Chegamos agora à memória de longo prazo, a que pode nos causar tormento ou alegria, por dois motivos: além de ter duração de meses, anos ou ilimitada, também tem capacidade de armazenamento sem fim. É aqui que se encontram as lembranças da nossa infância, do que aprendemos na escola ou da morte de um ente querido. Nela, residem lembranças boas e ruins, algumas que gostaríamos de guardar para todo o sempre; e outras, que preferiríamos esquecer ou simplesmente apagar.

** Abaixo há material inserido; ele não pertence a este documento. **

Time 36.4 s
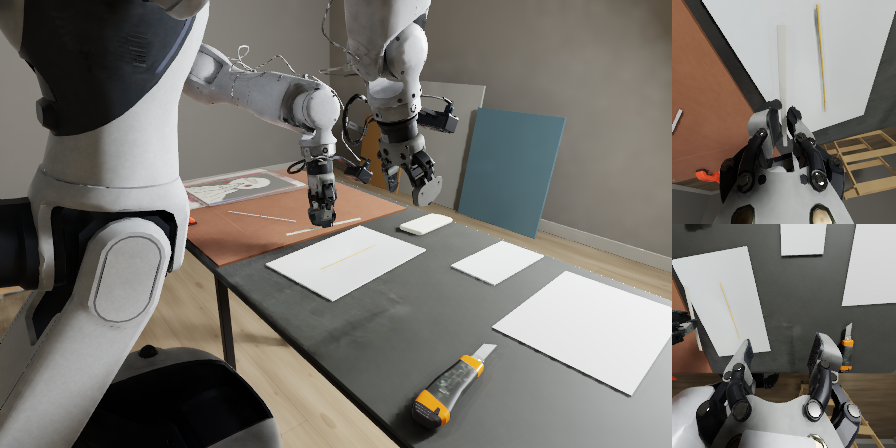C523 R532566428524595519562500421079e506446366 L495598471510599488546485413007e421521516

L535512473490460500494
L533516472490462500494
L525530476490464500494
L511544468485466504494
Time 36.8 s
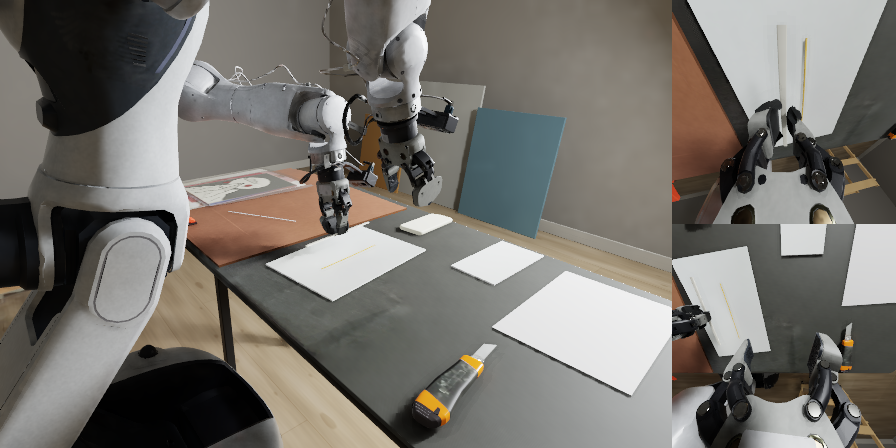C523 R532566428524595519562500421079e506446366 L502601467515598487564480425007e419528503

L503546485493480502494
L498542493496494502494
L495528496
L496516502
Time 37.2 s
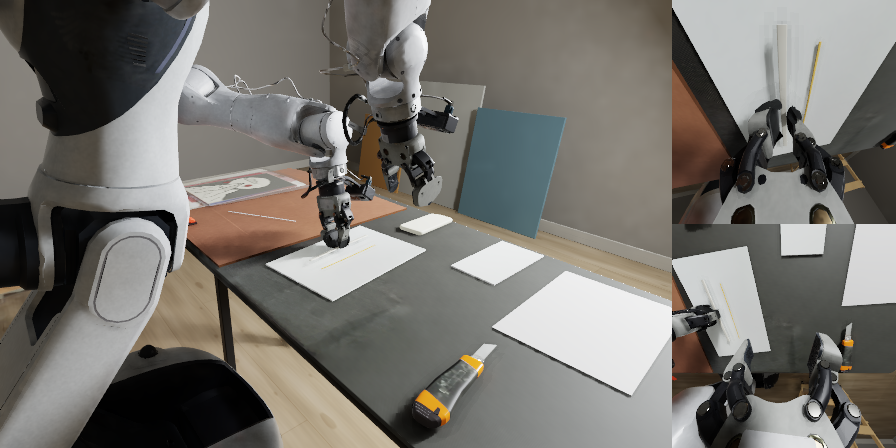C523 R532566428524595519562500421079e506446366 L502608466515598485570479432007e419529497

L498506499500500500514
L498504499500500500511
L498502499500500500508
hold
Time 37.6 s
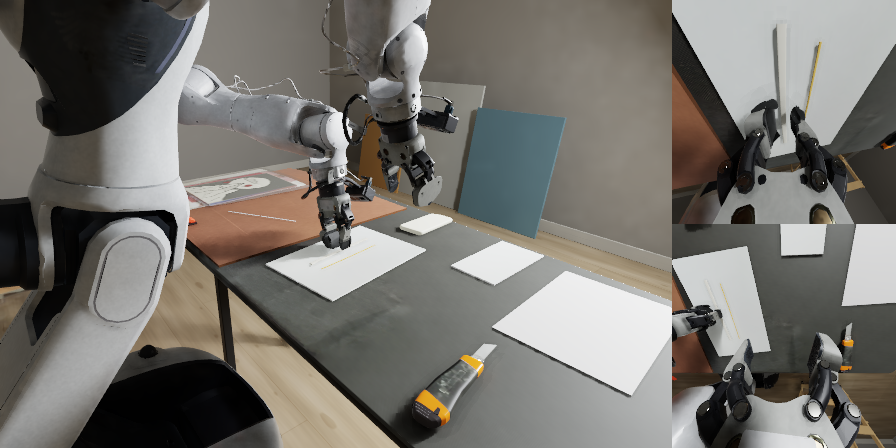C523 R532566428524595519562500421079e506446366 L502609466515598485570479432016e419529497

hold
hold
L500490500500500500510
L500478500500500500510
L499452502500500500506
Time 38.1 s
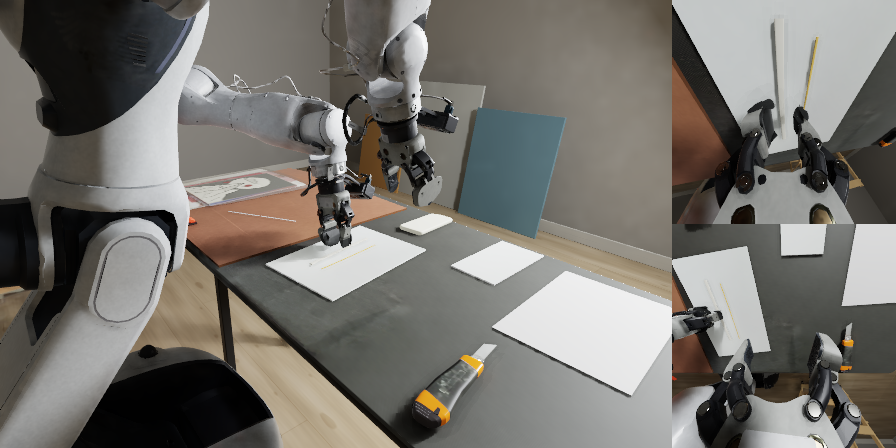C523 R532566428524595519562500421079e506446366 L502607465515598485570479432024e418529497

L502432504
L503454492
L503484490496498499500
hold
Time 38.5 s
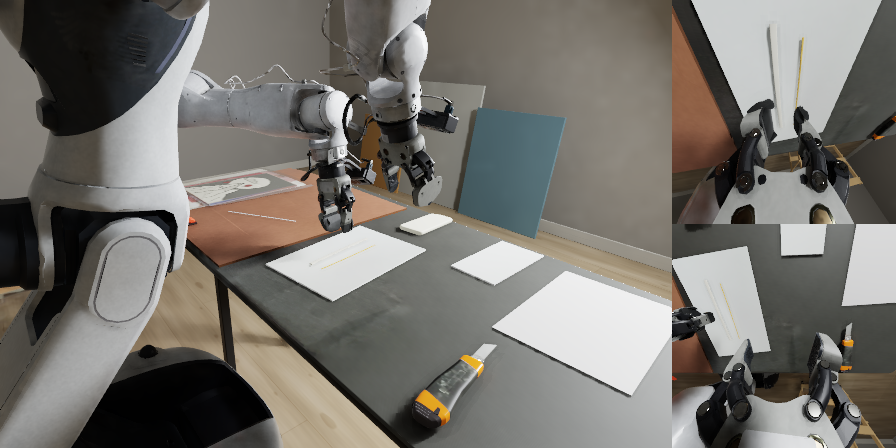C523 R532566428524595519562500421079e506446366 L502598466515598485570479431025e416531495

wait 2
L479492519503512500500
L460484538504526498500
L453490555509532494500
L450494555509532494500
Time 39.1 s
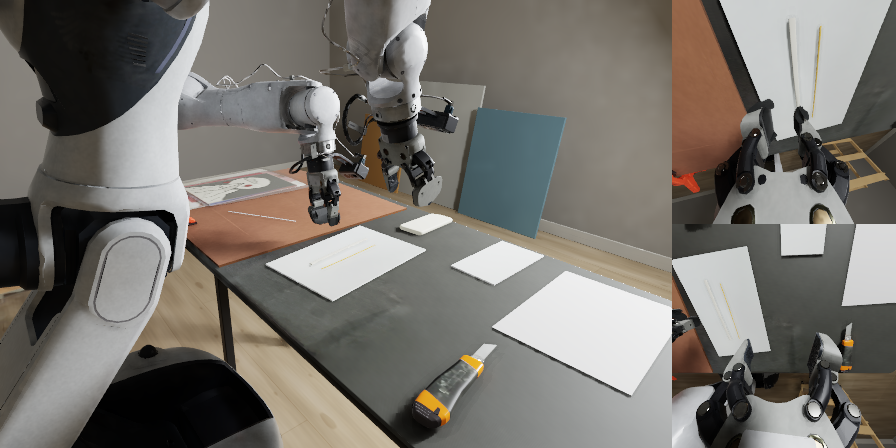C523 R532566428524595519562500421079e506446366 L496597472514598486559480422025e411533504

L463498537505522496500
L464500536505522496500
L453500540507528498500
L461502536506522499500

Bom, eu não sei quanto a vocês, e pode até soar engraçado, mas confesso que já pensei várias vezes que gostaria de me formatar. Sim, isso mesmo, como se fosse um computador: deletar da memória tudo o que é desagradável.   Embora, eu até ficasse feliz em organizar a minha memória em pastas, e apenas utilizar o sistema de arquivo oculto.  Você já parou para pensar nisso? Por que não podemos simplesmente nos formatar?

Um pouco de esperança: cientistas, através de testes realizados em ratos (para variar), comprovaram que é possível fazer com que o cérebro apague lembranças indesejáveis. E sabem o que é melhor? Os ratos que receberam injeção, com fim de apagar o que haviam aprendido, foram capazes de aprender novamente, mostrando que o procedimento não causa problema algum à memória.

Agora pense… Não seria maravilhoso excluir da memória uma despedida triste? O fim de um relacionamento fracassado? A morte de alguém?  Uma traição? Eliminar de vez um comportamento corrompido, não aceito pela sociedade; como, por exemplo, um vício? Se fosse possível, você se disporia a receber injeções no cérebro para tal?  Pois bem, os cientistas garantem que os resultados obtidos com os testes nos ratos possam ser semelhantes nos humanos.

Assim sendo, se você respondeu de forma positiva à última pergunta, inicie a sua lista e anote os momentos que você removeria da sua memória, antes que se transformem numa vaga lembrança.

Iniciei a minha, mas, aprofundando o meu pensamento, questionei-me: será que eu seria mais feliz destruindo as más recordações? Isso não seria uma fuga da realidade? Essas lembranças realmente afetam tanto o meu dia-a-dia, ou, ao contrário, enobrecem a minha vida? Por enquanto, decidi rasgar a lista. Não quero cometer os mesmos erros do passado, apagando experiências de vida, que a minha memória insiste em guardar como inesquecíveis. E quanto a você?